One of the rare cases where I have heard deferred path to be used for transparent surfaces is in Inferred Lighting. (Red Faction: Armageddon, Saints Row 3)
http://www.gdcvault.com/play/1014525/Lighting-the-Apocalypse-Rendering-Techniques

Most games just use forward pass for transparent surfaces. (Forward+ is coming quite common as it allows proper lighting.)
For particle lighting separate lighting cache/texture pass is becoming quite common as well. (Doom)
 
Last edited:
So, HBCC is not only usefull when vram is saturated, but, it seems that it's more globally a better way to manage memory, vram full or not ?
 
Not sure what can really be made of that demo.
As an example a real-world game actually performed worst with 12GB HBCC (4GB system RAM) and required 16GB HBCC (8GB system RAM) to gain 2-8% fps on average depending upon resolution over normal operation, further impacted by resolution: https://www.computerbase.de/2017-10...diagramm-radeon-rx-vega-64-mit-hbcc-2560-1440
I think demo's could be comparable to what was seen with Async Compute, in theory and some demos the gains were impressive but in reality it works out around on PC 4% to 10% (at best) and again unfortunately not consistent, still minimum of 5% and at times 10% is not something to dismiss as it all helps.
In fact some games give a counter-intuitive result and HBCC performance gains are weaker at 4K compared to 1080P: http://www.pcgameshardware.de/Mitte...erde-Schatten-des-Krieges-Benchmarks-1240756/
Even if some of this can be rectified (whether driver or games patched), it does unfortunately mean inconsistent behaviour.

For general relevance and possibly just as important for HBCC; how many focused on gaming buy 32GB of 3200Mhz+ DDR4 memory, more of a headache if going with Ryzen as it really needs that high clock low-tight timings memory and that is quite a painful price.
I guess it is possible to get by with 16GB DDR4 but setting aside 8GB of that for HBCC does reduce system memory resources to a possible threshold that may experience problems (context what is running on the PC, memory leakage/reserved/etc).

I think HBCC is a good concept and every little bit of performance helps, but I do wonder for real-world gains and practicality whether a PC will then need a minimum of 24GB as there is no such perfect system environment when it comes to domestic gaming PC for a general user.
 
One of the rare cases where I have heard deferred path to be used for transparent surfaces is in Inferred Lighting. (Red Faction: Armageddon, Saints Row 3)
http://www.gdcvault.com/play/1014525/Lighting-the-Apocalypse-Rendering-Techniques

Most games just use forward pass for transparent surfaces. (Forward+ is coming quite common as it allows proper lighting.)
For particle lighting separate lighting cache/texture pass is becoming quite common as well. (Doom)

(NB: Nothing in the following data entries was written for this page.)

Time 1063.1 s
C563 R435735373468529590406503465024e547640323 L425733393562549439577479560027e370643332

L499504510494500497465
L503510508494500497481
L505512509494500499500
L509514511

Maybe, a good place for find this is on the Forward+ presentation from AMD or in GPUOpen https://gpuopen.com/ .. but i have not much time for watch it right now.
 
HBCC gains were usually seen on Superposition 1080p extreme bench in the range of 10-15% while much less on 4k bench. I tested it yesterday with the latest driver and now I get HBCC on results with it off as well.

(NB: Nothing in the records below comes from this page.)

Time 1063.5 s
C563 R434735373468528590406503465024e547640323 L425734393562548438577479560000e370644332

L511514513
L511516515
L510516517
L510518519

So it's doing something that helps frame rate when you're not even close to being vram limited.
 
Comparing a 16GB Vega FE and 8GB RX with various combinations of HBCC may help confirm if the perceived capacity of video memory can influence the outcome.

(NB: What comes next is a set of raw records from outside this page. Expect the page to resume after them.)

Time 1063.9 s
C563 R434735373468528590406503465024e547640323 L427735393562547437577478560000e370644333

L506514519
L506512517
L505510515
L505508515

HBCC could help smooth out rough spots where the resource allocation strategy is not optimized or conservative with respect to memory capacity. Increasing what the software thinks it has available may allow for a more optimistic allocation, and HBCC could paper over a certain number of internal misses.

Part of the trade-off for what is allocated is the heavier synchronization for a high-level transaction for pulling in resources. HBCC's capacity may lengthen the time between the points the software is forced to incur the overhead. Potentially, the cache-like management by the hardware can take various shortcuts due to assumptions it can make that requests from a higher level abstraction might not--as long as its automatic behavior is correct enough of the time.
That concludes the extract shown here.